What is semi-supervised feature selection?
Semi-supervised filter feature selection methods examine intrinsic properties of the labeled and unlabeled data to evaluate the features prior to the learning tasks. Most of the semi-supervised filter feature selection methods correspond to graph-based semi-supervised feature selection methods from the second taxonomy.
What is the difference between supervised and semi-supervised learning?
In a supervised learning model, the algorithm learns on a labeled dataset, providing an answer key that the algorithm can use to evaluate its accuracy on training data. Semi-supervised learning takes a middle ground. It uses a small amount of labeled data bolstering a larger set of unlabeled data.
What are the applications of supervised learning?

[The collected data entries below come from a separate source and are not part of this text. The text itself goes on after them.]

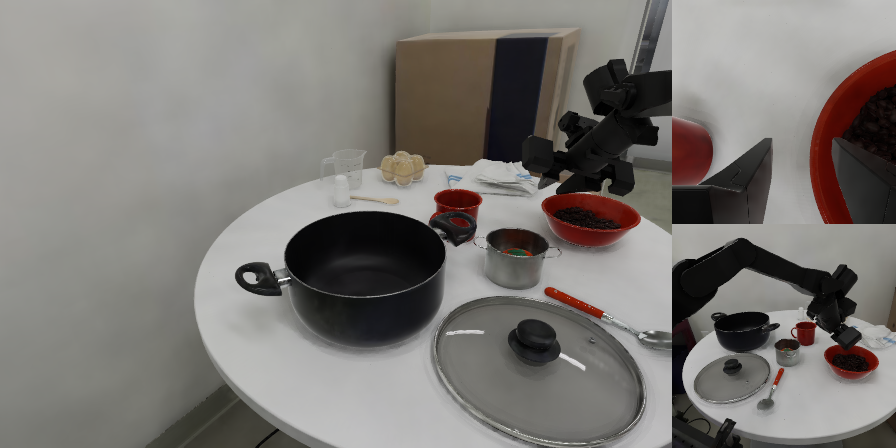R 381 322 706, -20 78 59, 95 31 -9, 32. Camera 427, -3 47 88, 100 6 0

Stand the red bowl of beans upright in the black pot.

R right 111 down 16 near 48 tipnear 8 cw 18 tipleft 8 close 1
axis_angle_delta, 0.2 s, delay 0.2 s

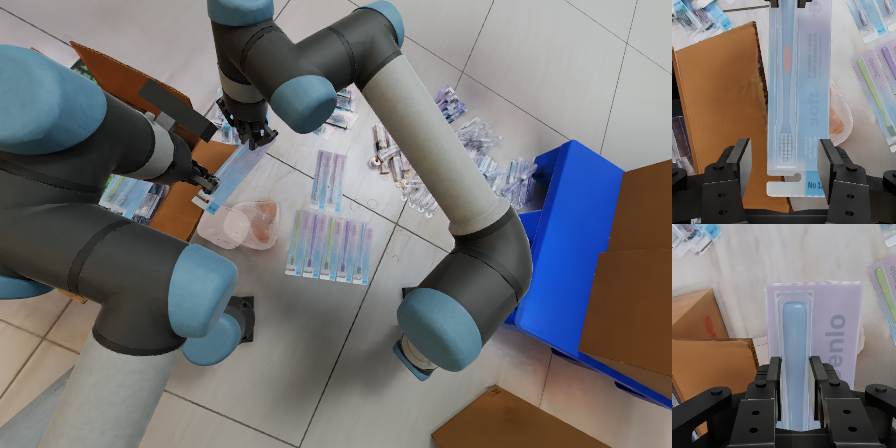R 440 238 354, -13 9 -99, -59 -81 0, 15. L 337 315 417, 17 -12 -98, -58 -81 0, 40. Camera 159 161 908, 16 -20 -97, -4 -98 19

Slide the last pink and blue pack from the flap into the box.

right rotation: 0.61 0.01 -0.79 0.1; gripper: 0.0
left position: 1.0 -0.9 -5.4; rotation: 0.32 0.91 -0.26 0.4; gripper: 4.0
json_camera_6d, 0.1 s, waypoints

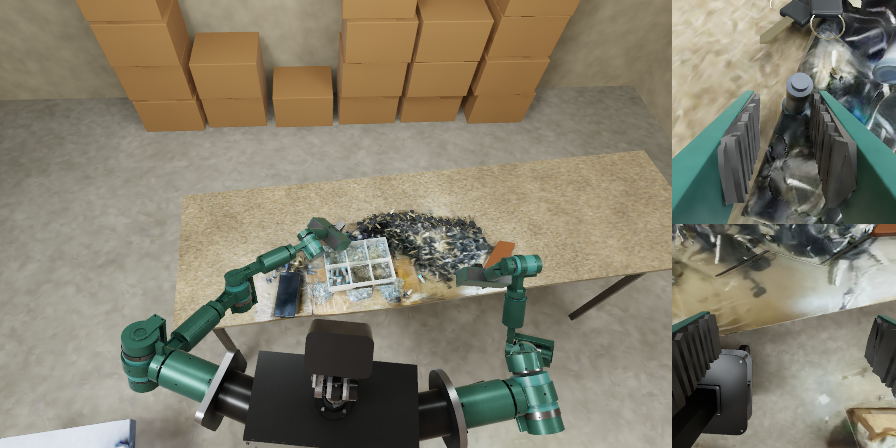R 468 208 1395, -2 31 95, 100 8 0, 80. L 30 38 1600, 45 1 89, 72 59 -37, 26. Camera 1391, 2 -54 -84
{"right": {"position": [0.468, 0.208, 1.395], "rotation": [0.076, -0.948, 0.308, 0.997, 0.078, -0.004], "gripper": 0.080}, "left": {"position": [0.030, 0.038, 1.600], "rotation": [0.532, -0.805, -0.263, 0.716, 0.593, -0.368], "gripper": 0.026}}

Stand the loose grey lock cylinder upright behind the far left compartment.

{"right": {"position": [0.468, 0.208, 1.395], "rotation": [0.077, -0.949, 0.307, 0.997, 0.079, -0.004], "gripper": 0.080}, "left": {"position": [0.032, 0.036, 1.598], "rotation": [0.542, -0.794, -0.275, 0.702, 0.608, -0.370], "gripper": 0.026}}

There are some very practical applications of supervised learning algorithms in real life, including:
- Text categorization.
- Face Detection.
- Signature recognition.
- Customer discovery.
- Spam detection.
- Weather forecasting.
- Predicting housing prices based on the prevailing market price.
- Stock price predictions, among others.
Which is better semi supervised or supervised feature learning?
Semi-supervised feature learning significantly outperforms supervised feature learning when annotated data are limited in the training set, e.g., weakly labeled or unlabeled data are available , .
How is semi supervised feature learning for improving writer identification?
In this study, a semi-supervised feature learning pipeline is proposed to improve the performance of writer identification by training with extra unlabeled data and the original labeled data simultaneously.
Which is a wrapper method for semi-supervised learning?
Self-training is a wrapper method for semi-supervised learning. First a supervised learning algorithm is trained based on the labeled data only. This classifier is then applied to the unlabeled data to generate more labeled examples as input for the supervised learning algorithm.
What is the smoothness assumption in semi supervised learning?
This is also generally assumed in supervised learning and yields a preference for geometrically simple decision boundaries. In the case of semi-supervised learning, the smoothness assumption additionally yields a preference for decision boundaries in low-density regions, so few points are close to each other but in different classes.